DESCRIPTION (provided by applicant): Animal models are important experimental tools for investigating the molecular mechanisms and genetic susceptibilities underlying hemostasis and thrombosis. In particular, mice deficient in GPIb1 or VWF have provided considerable insight into the importance of this receptor-ligand pair not only in the formation of blood clots but in platelet development, prothrombotic disease states, inflammation, and angiogenesis. That said these models are limited as no information can be gleaned on their structure-function relationship nor can one assess the in vivo effectiveness of therapeutic agents specifically designed to disrupt this interaction in humans. To this end, we now apply the knowledge and expertise of several laboratories to: 1) perform a detailed biophysical analysis of the GPIba-VWF-A1 bond in order to understand how the physicochemical properties of this interaction may regulate platelet-von Willebrand Factor (VWF) interactions in health and disease, 2) validate proposed biophysical mechanisms by generating and studying animals with specific alterations in mechanical and/or kinetic properties of this interaction, and 3) exploit this knowledge to develop biological platforms to test therapies designed to specifically inhibit this interaction in humans. We believe that by taking this comprehensive approach, we will avoid pitfalls related to potential species differences in GPIba-VWF-A1 interactions.
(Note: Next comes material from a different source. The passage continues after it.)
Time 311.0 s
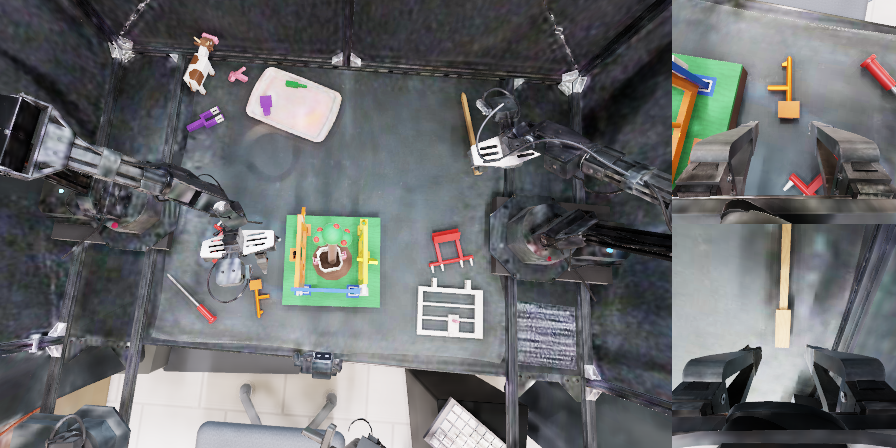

PUBLIC HEALTH RELEVANCE: The relevance of this research is 3-fold: 1) It addresses a critical barrier in the field of bioengineering: biological models to test biophysical mechanisms proposed to govern the interaction between receptor-ligand pairs involved in cell adhesion such as the platelet receptor GPIb1 and its ligand VWF, 2) it will expand our scientific understanding of the mechanisms that regulate and thus limit platelet-VWF interactions to sites of vascular injury, and 3) it will lead to the generation of animal models that more closely mimic human disease and thus serve as biological platforms for the development and testing of drugs that prevent platelet-VWF interactions in prothrombotic disease states.

描述（申请人提供）：动物模型是研究止血和血栓形成的分子机制和遗传易感性的重要实验工具。特别是，缺乏 GPIb1 或 VWF 的小鼠使我们深入了解了这种受体-配体对的重要性，不仅在血栓形成中，而且在血小板发育、血栓前疾病状态、炎症和血管生成中的重要性。也就是说，这些模型是有限的，因为无法收集有关其结构-功能关系的信息，也无法评估专门设计用于破坏人类这种相互作用的治疗剂的体内有效性。为此，我们现在应用多个实验室的知识和专业知识来：1）对 GPIba-VWF-A1 键进行详细的生物物理分析，以了解这种相互作用的物理化学特性如何调节血小板-血管性血友病因子（ VWF）健康和疾病中的相互作用，2）通过生成和研究这种相互作用的机械和/或动力学特性发生特定改变的动物来验证所提出的生物物理机制，3）利用这些知识开发生物平台来测试专门设计的疗法抑制人类的这种相互作用。我们相信，通过采取这种综合方法，我们将避免与 GPIba-VWF-A1 相互作用中潜在物种差异相关的陷阱。 公共健康相关性：这项研究的相关性有三方面：1) 它解决了生物工程领域的一个关键障碍：测试生物物理机制的生物模型，该机制旨在控制参与细胞粘附的受体-配体对之间的相互作用，例如血小板受体 GPIb1 及其配体 VWF，2) 它将扩展我们对调节机制的科学理解，从而限制血小板-VWF 相互作用对血管损伤部位的影响，3) 它将导致动物的产生这些模型更接近地模拟人类疾病，因此可作为开发和测试在血栓前疾病状态下预防血小板与 VWF 相互作用的药物的生物平台。